Pitchbook Researchers Say We’re at Potential Inflection Point in VC and Financial Markets, as Rising Interest Rates Continue

The early stage continues to resemble the “late stage of years past.” Last year, the median early-stage valuation surged 50% YoY to $45.0 million.

This value represents a greater median than the late stage only a few years ago “and illustrates the tsunami of capital that has flowed into the venture strategy,” according to an update from Pitchbook.

As noted in a new report from Pitchbook:

“Nontraditional investors continue to push top-line trends in VC. Notably, deals with nontraditional investor participation reached a median valuation of $200.0 million at the late stage, representing a 2x growth over 2020. In 2021 more than ever, increased nontraditional investor participation added more capital to the market on top of existing record levels of dry powder and increased competition of deals that put upward pressure on both deal sizes and valuations.”

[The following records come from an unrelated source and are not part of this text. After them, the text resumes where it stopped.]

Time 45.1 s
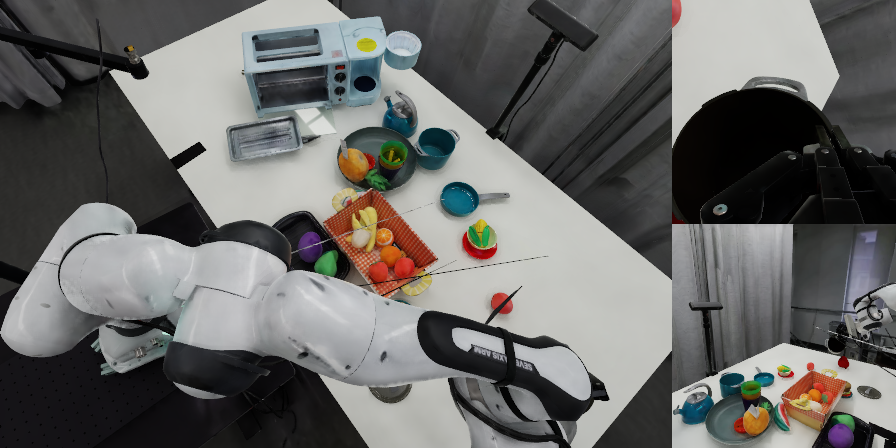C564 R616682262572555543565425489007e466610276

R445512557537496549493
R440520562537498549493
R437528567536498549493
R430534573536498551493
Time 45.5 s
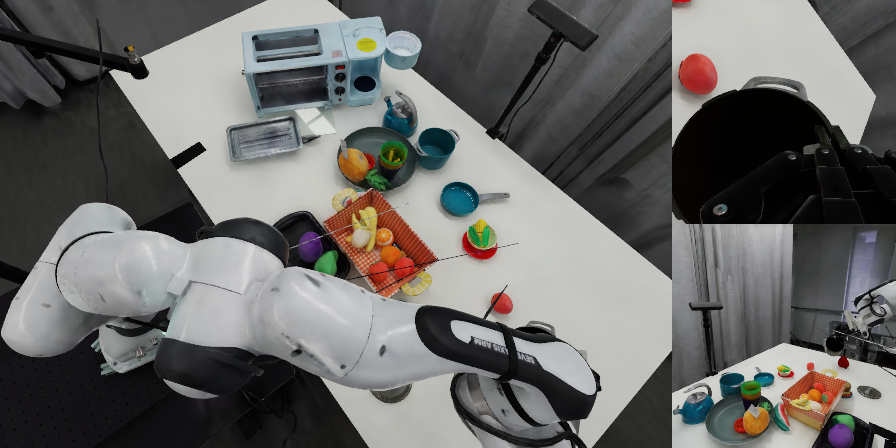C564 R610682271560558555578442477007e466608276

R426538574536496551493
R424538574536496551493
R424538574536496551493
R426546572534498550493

The report from Pitchbook added that the best IPO year since 2000 “brought outsized valuation step-ups.” The company’s update also mentioned that elevated public market valuations were “a critical factor in driving this exodus, as public market investors sustained an elevated level of demand for growth assets.” As mentioned in the report, this demand is “clear when looking at the valuation step-up at exit for public listings, which sits at a recent high of 1.6x in Q4 2021—the highest value we have recorded since 2012.”

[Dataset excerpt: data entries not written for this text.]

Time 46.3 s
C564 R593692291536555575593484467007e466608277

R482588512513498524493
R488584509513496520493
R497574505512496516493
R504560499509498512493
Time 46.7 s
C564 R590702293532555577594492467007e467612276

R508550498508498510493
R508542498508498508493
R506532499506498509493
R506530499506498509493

But aftermarket performance has “surfaced as a concern, potentially affecting this market going forward.”

The report further revealed that VC deal terms’ long-term trend toward being “more
streamlined and founder friendly only strengthened during the record dealmaking year of 2021.”

As investors continue to deploy capital faster than ever, it is becoming increasingly important to commit “to deals quickly in an effort to avoid being shut out of highly coveted deals.”

The report from Pitchbook further noted that this standardization of terms has been “another side effect of the influx of nontraditional involvement in VC, as these participants represent a massive amount of capital that necessitates a rapid pace of dealmaking to meet the investment need.”

The report also mentioned:

“Going into 2022, we seem to be near a potential inflection point in the VC market, and broader financial markets in general, as we move toward a period of rising interest rates. This change may cause some rotation away from growth-oriented investments by asset allocators, and given enough time, would cause some drawdown on capital available to venture-backed startups. Still, the current dry powder sitting in VC funds is a short-term backstop for venture, especially after the record fundraising year of 2021.”